In one example, taking the light emitting element 1120 as an OLED as an example, the OLED can drive the voltage V according to the light emitting control signal EM and the data_SR(otherwise known as original machine drive voltage) determines the operating current.

The various modules of the electronic device are described below by way of example.

Referring to fig. 2, fig. 2 is a block diagram of an electronic device according to an embodiment of the invention.

In one possible implementation, as shown in fig. 2, the control module 30 may include:

a logical AND operation unit 310 for receiving the data driving voltage V of each display unit 110_SRAnd the preset voltage V_REFAnd a logical AND operation is performed on the comparison result signal P (including P1 to Pk, k being an integer greater than 0) to generate a data driving voltage V at any one of the display cells 110_SRLower than a predetermined voltage V_REFThe first valid signal PD is output.

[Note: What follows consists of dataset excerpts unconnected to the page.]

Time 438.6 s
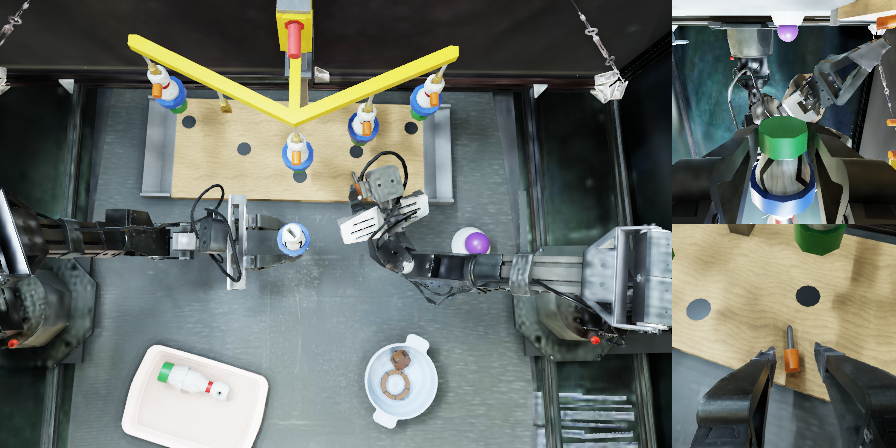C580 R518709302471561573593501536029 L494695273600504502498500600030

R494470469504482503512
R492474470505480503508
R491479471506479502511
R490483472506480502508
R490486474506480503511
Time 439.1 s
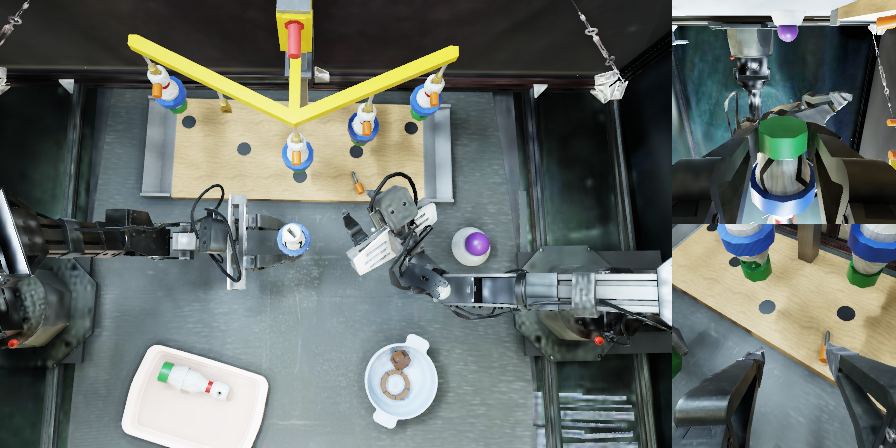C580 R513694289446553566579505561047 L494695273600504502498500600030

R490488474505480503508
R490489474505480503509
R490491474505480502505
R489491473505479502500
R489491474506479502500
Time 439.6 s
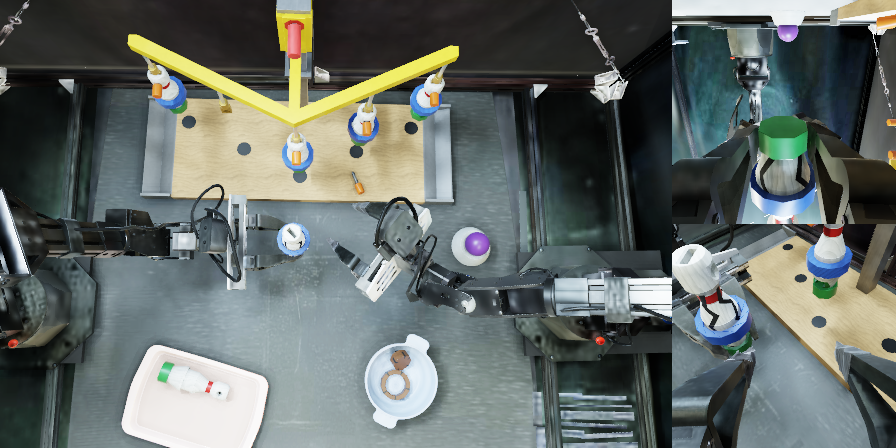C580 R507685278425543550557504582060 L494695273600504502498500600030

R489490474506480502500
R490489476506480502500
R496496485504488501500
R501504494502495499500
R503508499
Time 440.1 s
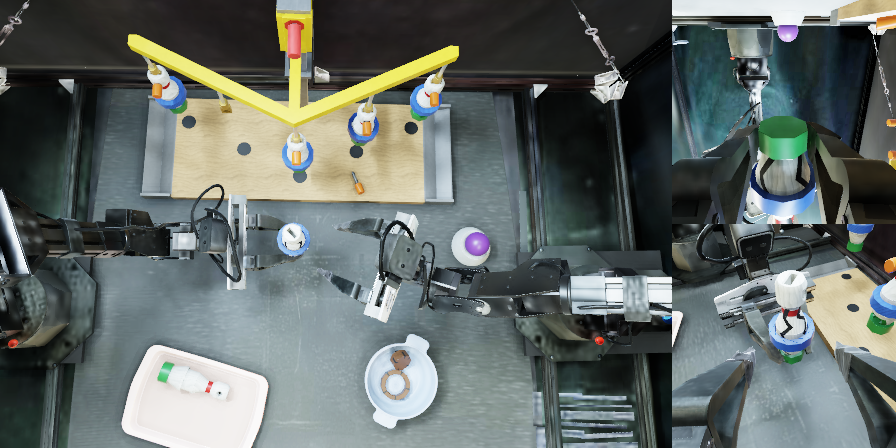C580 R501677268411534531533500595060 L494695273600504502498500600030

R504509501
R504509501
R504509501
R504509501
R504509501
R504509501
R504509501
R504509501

In one example, the and logic operation unit 310 may include a logic and gate (&) for performing a logical and operation on the plurality of comparison result signals P inputted, and when any one of the comparison result signals is low level (logic 0), the and logic operation unit 310 may output a low level signal, i.e., the first valid signal PD.

It should be noted that the and logic unit 310 may be disposed inside the display module 10, or may be disposed outside, which is not limited by the embodiment of the present invention.

In one possible implementation, as shown in fig. 2, the control module 30 may include:

the or logic unit 320 is configured to receive the first valid signal PD and the emission control signal EM and perform an or logic operation to output a second valid signal EN when the first valid signal PD and the emission control signal EM are both valid, where the second valid signal EN is used to control the power module 20 to stop providing the first power supply voltage ELVDD and the second power supply voltage ELVSS.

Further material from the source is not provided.